= Disaster Girl =

Internet meme

The photograph, widely known as Disaster Girl, depicts a young girl staring into the camera while a house burns in front of her.

Disaster Girl is a meme photograph featuring a young girl staring at the camera with a house fire in front of her.

The girl in the photo, Zoë Roth, was four years old when the photo was taken in 2005.

== Photograph ==
The photograph depicts a four-year-old Zoë Roth in 2005, born in 2001, overlooking a structure fire while facing the camera, with her expression, described by The New York Times as "a devilish smirk" and "a knowing look in her eyes", jokingly implying that she was responsible for the fire.

== History ==

=== Conception ===
When Roth was four years old, in 2005, her family went to view a burning house that had been set for firefighter training in Mebane, North Carolina, United States.

The Roth family lived near a fire station in Mebane, North Carolina, and as they watched a house burning, Roth's father, an amateur photographer, took her picture. Her father entered it into a photo contest in 2007 and it won. The photo became famous in 2008 when it won an Emotion Capture contest in JPG magazine. Roth had given permission to use the image in educational material, but the photo had been used hundreds of times for various purposes, without the Roth family being in control.

=== Use as an internet meme ===
Disaster Girl spread as an internet meme, with many editing the photo to depict Roth overlooking historic disasters, such as the extinction of the dinosaurs or the sinking of the Titanic. Roth appreciated the spread of the meme, saying that she loves "seeing how creative people are", and that she is "super grateful for the entire experience" of being the subject of a viral meme.

=== Non-fungible token auction ===
After receiving an email in February 2021 suggesting she sell the meme as a non-fungible token (NFT) for as much as "six figures", Roth decided to sell an NFT of the photo. On April 17, 2021, Roth sold the NFT for 180 Ether, or US$486,716 to a collector identified only as @3FMusic. The Roth family retained copyright over the work, as well as an entitlement to 10 percent of proceeds when the NFT is resold. According to Roth, she sold the photograph to take control over its spread, after consulting Kyle Craven / Bad Luck Brian and Laney Griner, the mother of the child depicted in the Success Kid meme.

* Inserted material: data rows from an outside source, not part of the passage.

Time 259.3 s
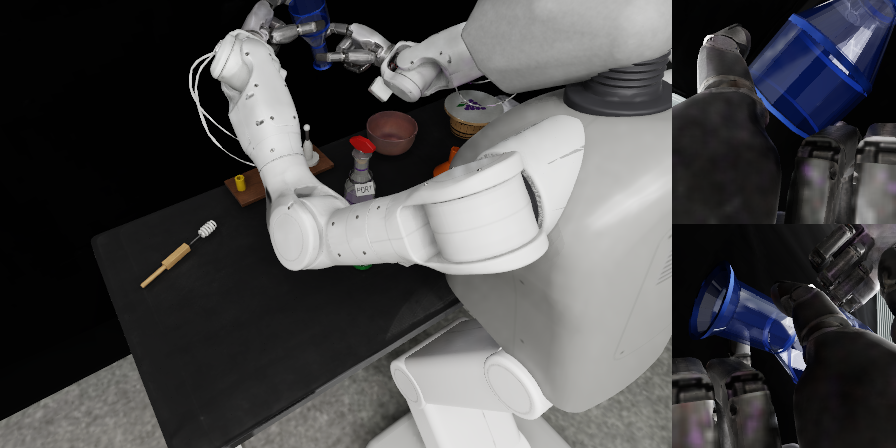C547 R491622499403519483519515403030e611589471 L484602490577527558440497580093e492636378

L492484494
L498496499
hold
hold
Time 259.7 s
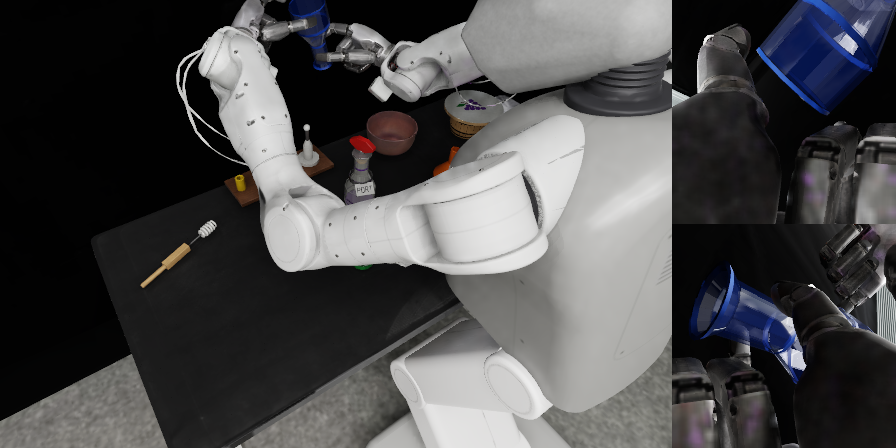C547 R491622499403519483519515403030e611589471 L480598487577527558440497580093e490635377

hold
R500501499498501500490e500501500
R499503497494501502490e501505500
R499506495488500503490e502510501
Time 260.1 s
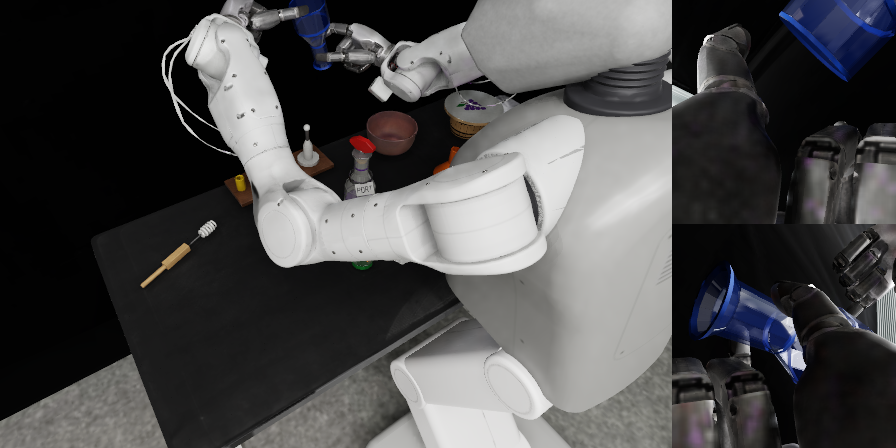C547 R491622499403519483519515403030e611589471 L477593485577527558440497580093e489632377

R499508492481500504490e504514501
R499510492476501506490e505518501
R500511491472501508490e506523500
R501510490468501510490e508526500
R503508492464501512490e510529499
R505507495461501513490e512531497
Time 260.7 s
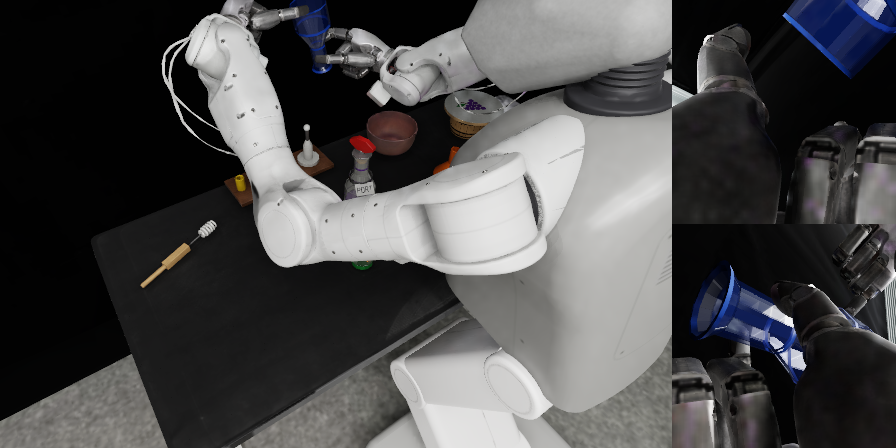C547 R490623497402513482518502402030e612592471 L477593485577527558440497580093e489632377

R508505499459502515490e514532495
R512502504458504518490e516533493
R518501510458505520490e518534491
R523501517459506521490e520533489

Roth used the proceeds of the auction to pay off her student loans after earning a BA in Peace, War, and Defense from the University of North Carolina at Chapel Hill.

== Reception ==
Marie Fazio of The New York Times described Disaster Girl as "a vital part of [internet] meme canon", considering it to be part of the internet meme "hall of fame", alongside the likes of Bad Luck Brian and Success Kid.